Published on TomPaine.com.
With the failure of the Doha round of negotiations in late July, some optimistic defenders of corporate globalization will tell you that the World Trade Organization (WTO) is taking a “time out.” Most observers, however, are calling the suspension of talks a “collapse.” India’s trade minister, Kamal Nath, has judged that the trade negotiations are now somewhere “between intensive care and the crematorium,” and the future of the organization itself is in question.
The question for progressives is: What does this mean for the future of the “free trade” agenda?
For the world’s poor, the WTO’s slip into a vegetative state is cause for rejoicing. The indefinite suspension of the trade talks represents a clear victory for the global justice movement, which visibly rallied against WTO Ministerials over the past eight years in Seattle, Cancun, and Hong Kong. Activists have long argued that, by treating environmental laws, labor protections, and safeguards for small producers as meddlesome barriers to commerce, the WTO fostered a trading system that benefited multinational corporations at the expense of working people in wealthy nations and in the global South alike.

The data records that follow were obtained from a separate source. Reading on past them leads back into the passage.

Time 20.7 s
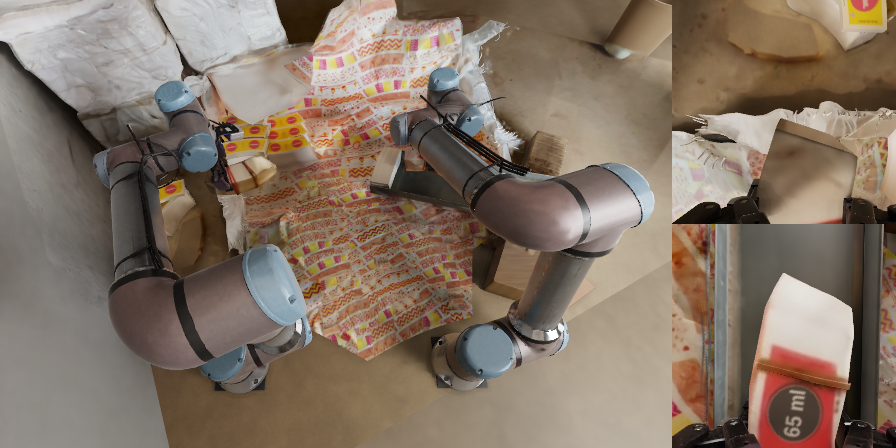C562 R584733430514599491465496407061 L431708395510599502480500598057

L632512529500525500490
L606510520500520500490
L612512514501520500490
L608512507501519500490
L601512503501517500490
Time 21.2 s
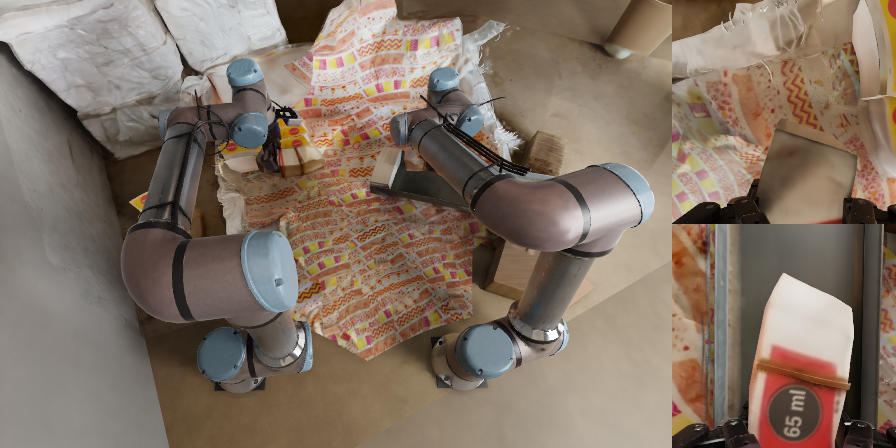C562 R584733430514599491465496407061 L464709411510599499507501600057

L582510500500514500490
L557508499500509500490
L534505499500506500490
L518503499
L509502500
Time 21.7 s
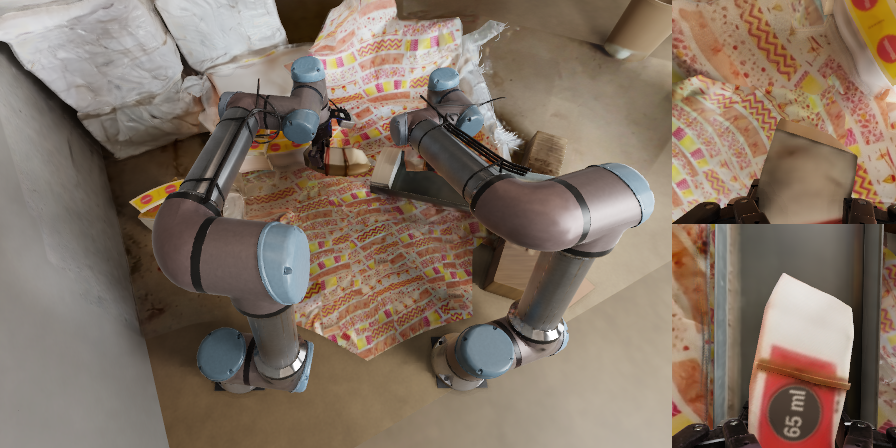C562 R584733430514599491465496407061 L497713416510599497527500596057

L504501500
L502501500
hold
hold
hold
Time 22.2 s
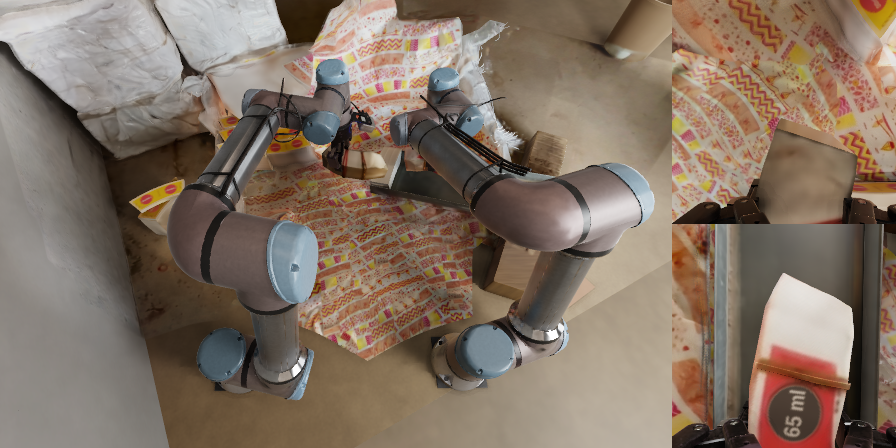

Groups like Public Citizen, a public interest watchdog, rightly regard the collapse of the Doha round as a hopeful event. Lori Wallach, director of the group’s Global Trade Watch, released a statement arguing that “Governments and civil society around the world now have an extraordinary opportunity to create a multilateral trading system that could actually deliver benefits to the majority.”
The opportunity is genuine. Yet stalemate at the WTO presents new threats as well.
Ironically, while the institution was long derided by the left as an imperialist tool, it was also disliked by segments of the right. Bush administration officials who bristled at ever having to submit to a “global litmus test” viewed the one-country-one-vote WTO with suspicion, eyeing it as a potential multilateral check on U.S. prerogatives.
Approaching trade talks with a unilateralist outlook, the White House has been unwilling to make the kind of compromises necessary to keep the WTO afloat. Doha negotiations failed because the U.S., along with Europe, refused to make any significant concessions in ending its protectionism on agricultural issues. Even while demanding that poorer nations open their markets, elite governments channeled tens of billions of dollars per year into subsidies for their own farmers, giving the lie to the rhetoric of “free trade.”
When the Doha Round of talks was initiated at the 2001 WTO Ministerial meetings in Qatar, it was dubbed the “Development Round.” “Free trade” boosters proclaimed that it would bring growth and prosperity to the world. Developing countries weren’t buying it. Bolstered by the mass demonstrations of past years, their negotiators demanded that, before they agree to further pry open their markets, the U.S. and Europe make cuts in farm subsidies. Cuts were not forthcoming, and the preaching from wealthy governments looked both cynical and hypocritical. The result was the collapse of the talks.
So what happens next?
Wallach’s vision of a better trade system may ultimately be realized. But it won’t come easy. Brazilian Foreign Minister Celso Amorin has stated that, as the WTO unravels, international trade will operate according to “the law of the jungle”—where the strong lord over the weak. That suits White House unilateralists just fine, but it has given some progressives the chills. In advance of an earlier WTO meeting, British writer George Monbiot went so far as to publicly proclaim that he was wrong in calling for the abolition of the institution: “The only thing worse than a world with the wrong international trade rules is a world with no trade rules at all,” he wrote.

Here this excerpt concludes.